Morales-Orcajo Enrique, Becerro de Bengoa Vallejo Ricardo, Losa Iglesias Marta, Bayod Javier
Group of Structural Mechanics and Materials Modeling (GEMM), Aragón Institute of Engineering Research (I3A), University of Zaragoza, Zaragoza, Spain; Biomedical Research Networking Center in Bioengineering, Biomaterials and Nanomedicine (CIBER-BBN), Spain; Group of Biomechanical Engineering UFMG - (MecBio), School of Engineering, Federal University of Minas Gerais, Belo Horizonte, MG, Brazil.
Nursing Physiotherapy and Podiatry Faculty, Medicine Faculty, Complutense University, Madrid, Spain.
Clin Biomech (Bristol). 2016 Aug;37:1-6. doi: 10.1016/j.clinbiomech.2016.05.014. Epub 2016 May 27.
The aim of this study was to assess the mechanical properties of the main balance tendons of the human foot in vitro reporting mechanical structural properties and mechanical material properties separately. Tendon structural properties are relevant for clinical applications, for example in orthopedic surgery to elect suitable replacements. Tendon material properties are important for engineering applications such as the development of refined constitutive models for computational simulation or in the design of synthetic materials.
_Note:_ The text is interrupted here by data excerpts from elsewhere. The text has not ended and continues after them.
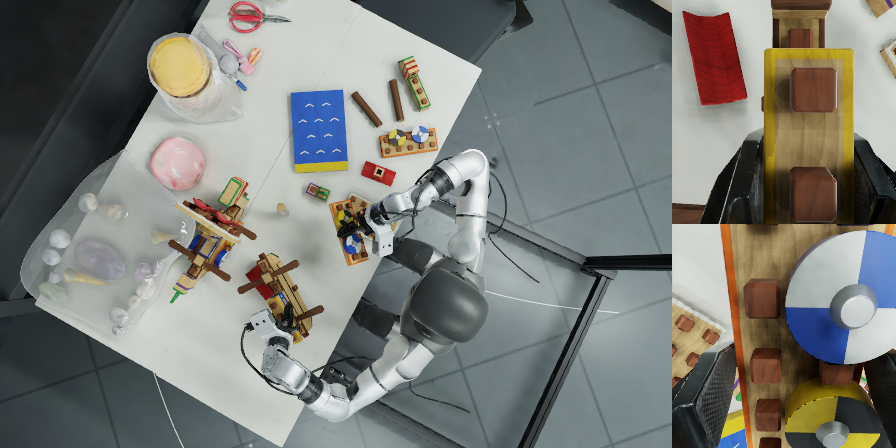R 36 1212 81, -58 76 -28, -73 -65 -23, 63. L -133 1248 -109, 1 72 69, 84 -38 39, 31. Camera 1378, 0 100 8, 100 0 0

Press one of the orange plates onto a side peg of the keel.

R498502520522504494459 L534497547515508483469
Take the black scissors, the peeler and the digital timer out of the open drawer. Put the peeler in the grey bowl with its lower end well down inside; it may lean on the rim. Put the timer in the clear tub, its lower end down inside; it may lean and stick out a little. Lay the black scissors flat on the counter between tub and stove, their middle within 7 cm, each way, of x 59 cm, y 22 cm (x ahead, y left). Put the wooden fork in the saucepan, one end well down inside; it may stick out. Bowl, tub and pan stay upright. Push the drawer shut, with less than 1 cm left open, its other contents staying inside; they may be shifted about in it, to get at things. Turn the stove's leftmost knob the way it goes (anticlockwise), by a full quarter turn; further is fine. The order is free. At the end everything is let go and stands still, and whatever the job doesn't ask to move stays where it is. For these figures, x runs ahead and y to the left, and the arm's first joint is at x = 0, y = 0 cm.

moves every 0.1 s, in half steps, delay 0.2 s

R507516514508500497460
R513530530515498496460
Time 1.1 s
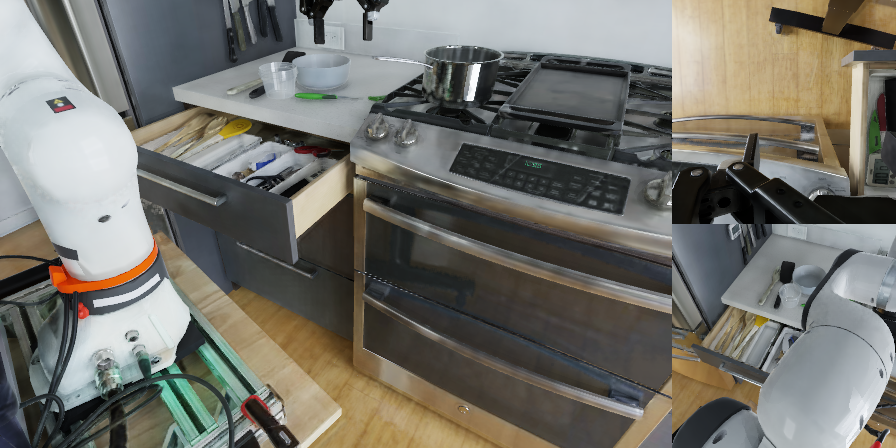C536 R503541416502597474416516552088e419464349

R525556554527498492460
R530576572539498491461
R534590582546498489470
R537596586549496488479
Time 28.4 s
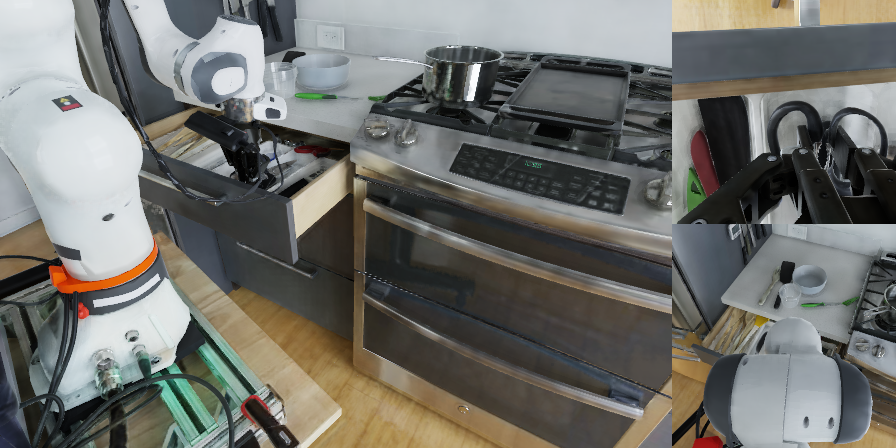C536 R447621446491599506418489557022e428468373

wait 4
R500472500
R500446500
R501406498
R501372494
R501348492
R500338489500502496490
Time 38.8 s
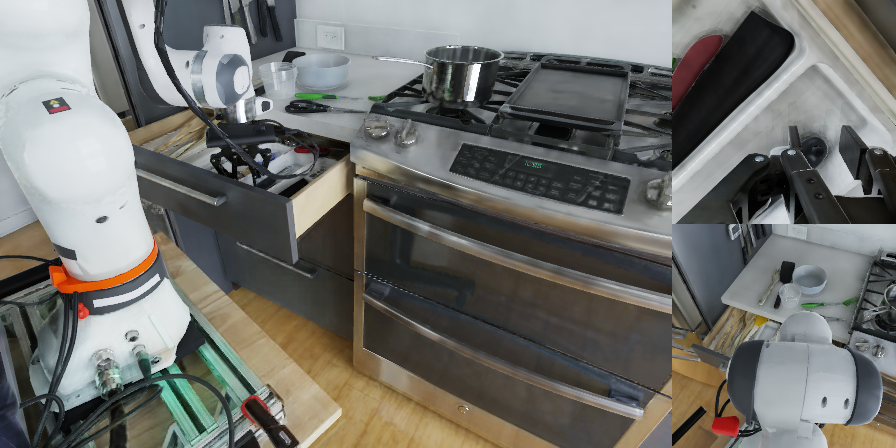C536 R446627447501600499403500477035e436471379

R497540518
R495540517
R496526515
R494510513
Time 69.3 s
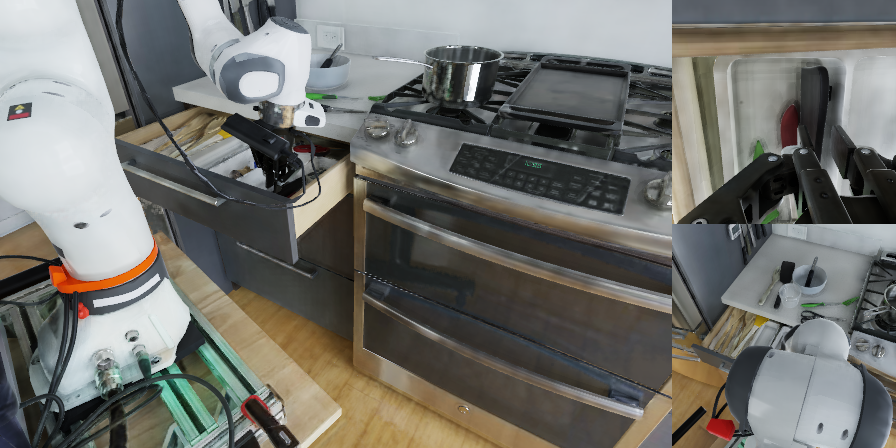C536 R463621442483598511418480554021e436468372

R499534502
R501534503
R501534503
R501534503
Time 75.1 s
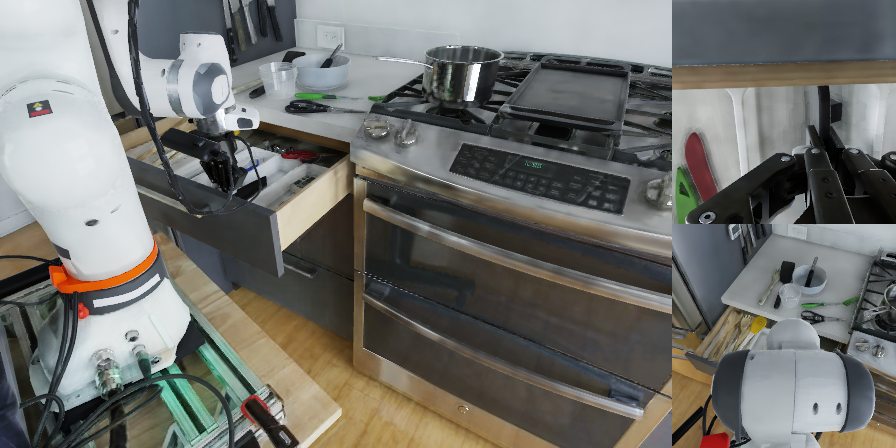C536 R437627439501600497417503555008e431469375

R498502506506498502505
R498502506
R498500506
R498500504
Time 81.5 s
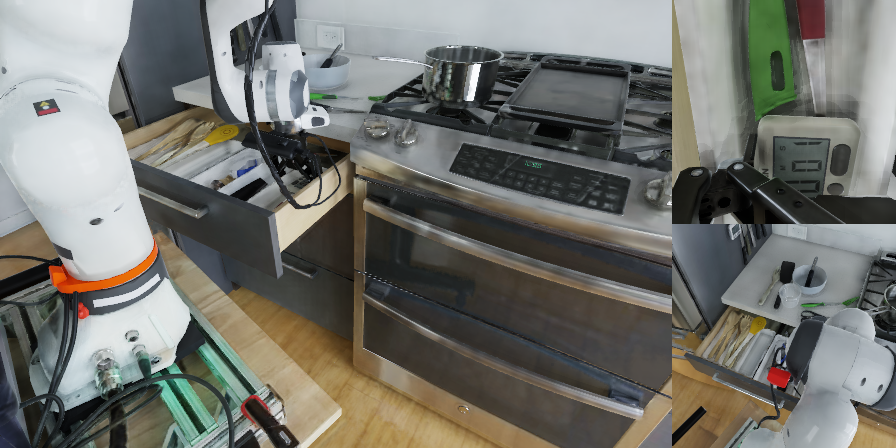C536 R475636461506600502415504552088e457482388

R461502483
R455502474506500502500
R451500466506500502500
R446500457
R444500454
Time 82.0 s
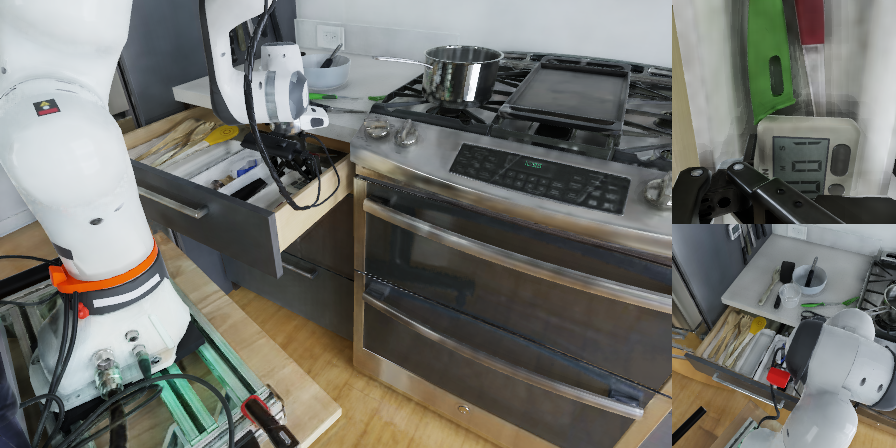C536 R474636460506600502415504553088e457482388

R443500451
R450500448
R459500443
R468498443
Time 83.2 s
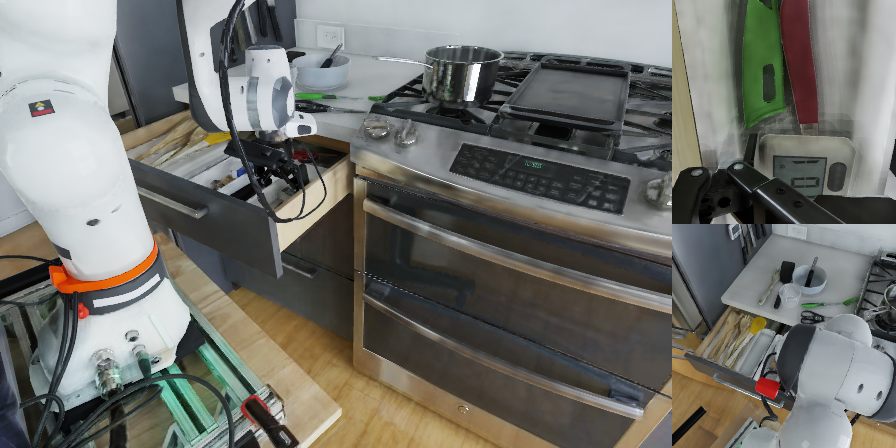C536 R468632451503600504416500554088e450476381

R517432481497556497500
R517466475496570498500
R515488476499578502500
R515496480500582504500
One hundred uniaxial tensile tests were performed to obtain the mechanical response of the main intrinsic and extrinsic human foot tendons. The specimens were harvested from five frozen cadaver feet including: Extensor and Flexor tendons of all toes, Tibialis Anterior and Posterior tendons and Peroneus Brevis and Longus tendons.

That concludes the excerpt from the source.